Allan Kardec escreveu em O Evangelho segundo o Espiritismo: “O homem pode abrandar ou aumentar o amargor das suas provas, pela maneira de encarar a vida terrena” (¹). Esse pensamento faz toda a diferença para quem está interessado em ajustar-se às diretrizes divinas com menos sofrimento. Kardec explica melhor: “O resultado da maneira espiritual de encarar a vida é a diminuição de importância das coisas mundanas, a moderação dos desejos humanos, fazendo o homem contentar-se com a sua posição, sem invejar a dos outros, e sentir menos os seus revezes e decepções. Ele adquire, assim, uma calma e uma resignação tão úteis à saúde do corpo como à da alma, enquanto com a inveja, o ciúme e a ambição, entrega-se voluntariamente à tortura, aumentando as misérias e as angústias de sua curta existência”.

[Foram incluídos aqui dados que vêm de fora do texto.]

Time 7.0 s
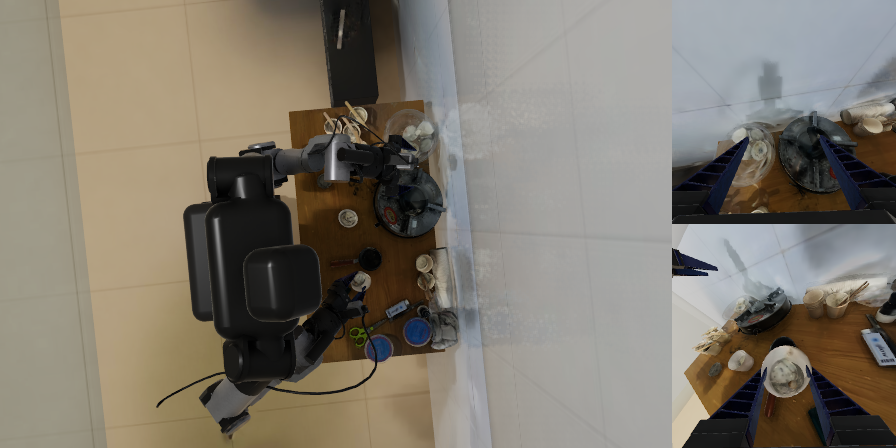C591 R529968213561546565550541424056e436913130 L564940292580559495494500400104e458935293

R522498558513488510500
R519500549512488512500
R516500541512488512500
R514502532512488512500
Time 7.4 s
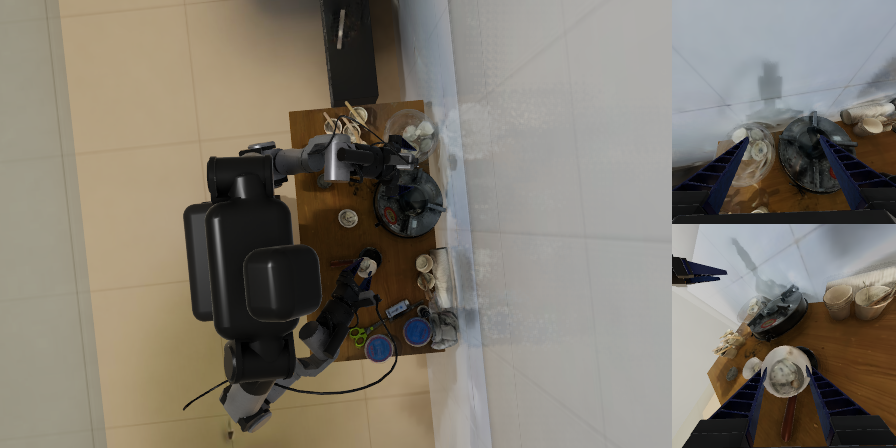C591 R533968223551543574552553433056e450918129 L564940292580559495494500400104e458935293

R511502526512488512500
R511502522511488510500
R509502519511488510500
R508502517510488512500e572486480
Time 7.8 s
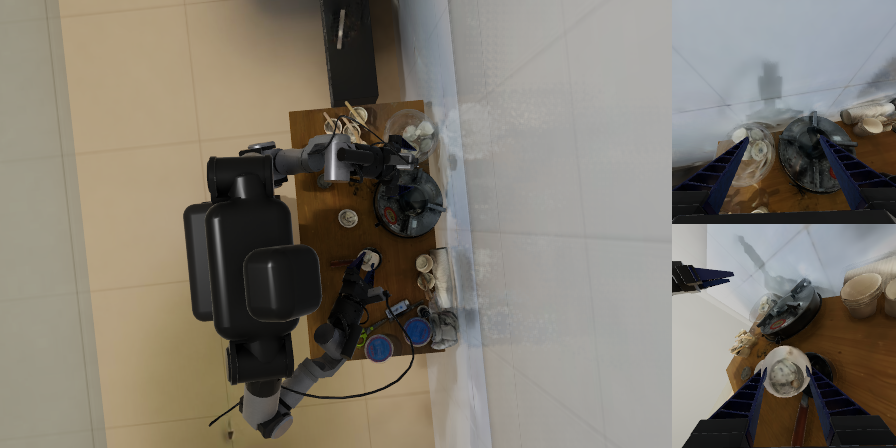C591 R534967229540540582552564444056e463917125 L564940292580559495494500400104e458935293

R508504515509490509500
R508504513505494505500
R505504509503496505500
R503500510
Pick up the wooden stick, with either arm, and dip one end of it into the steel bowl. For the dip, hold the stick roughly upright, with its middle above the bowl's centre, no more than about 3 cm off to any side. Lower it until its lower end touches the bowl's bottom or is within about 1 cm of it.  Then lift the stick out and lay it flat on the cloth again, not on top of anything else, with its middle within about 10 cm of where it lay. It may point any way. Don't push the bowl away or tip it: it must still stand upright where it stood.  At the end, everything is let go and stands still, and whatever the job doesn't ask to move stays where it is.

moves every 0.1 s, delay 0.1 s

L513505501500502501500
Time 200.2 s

O Espírito Fénelon, um dos colaboradores da constituição da Doutrina Espírita, endossou a afirmação de Kardec ao dizer: “Quantos tormentos, pelo contrário, consegue evitar aquele que sabe contentar-se com o que possui, que vê sem inveja o que não lhe pertence, que não procura parecer mais do que é! (...) Está sempre calmo, porque não inventa necessidades absurdas. A calma em meio das tormentas da vida não será uma felicidade?”(²)

A simplicidade modifica

A ilusão é uma das maiores inimigas do homem. É importante precaver-se de tudo o que ilude, e dessa forma interromper o fluxo que mantém vivo o homem velho que faliu, e que precisa morrer em nós. Só assim nascerá o homem renovado, de mente arejada, consciência limpa, apto a compartilhar a era do Espírito.

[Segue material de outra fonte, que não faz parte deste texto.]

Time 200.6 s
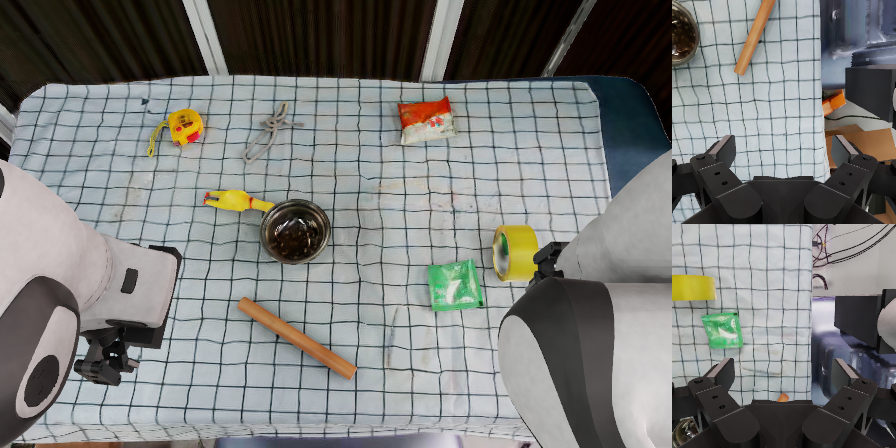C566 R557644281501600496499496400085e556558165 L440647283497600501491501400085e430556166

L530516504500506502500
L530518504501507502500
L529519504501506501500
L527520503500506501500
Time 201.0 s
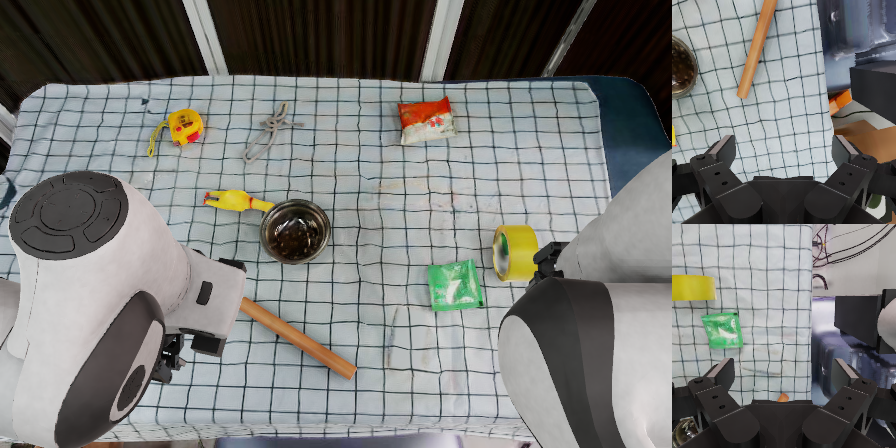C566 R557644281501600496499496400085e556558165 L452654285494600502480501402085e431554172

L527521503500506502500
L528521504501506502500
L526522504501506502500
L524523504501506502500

A simplicidade modifica, cria um jeito sábio de olhar e de fazer diferente, dá um ganho na vida de quem quer ser mais e melhor, sem se julgar mais e melhor que ninguém.

 

(¹) ESE, capítulo V, item 13, Motivos de resignação. 

(²) ESE, capítulo V, item 23, Tormentos voluntários.

Saiba mais em:

Allan Kardec, O Livro dos Espíritos, livro terceiro, Lei de Conservação.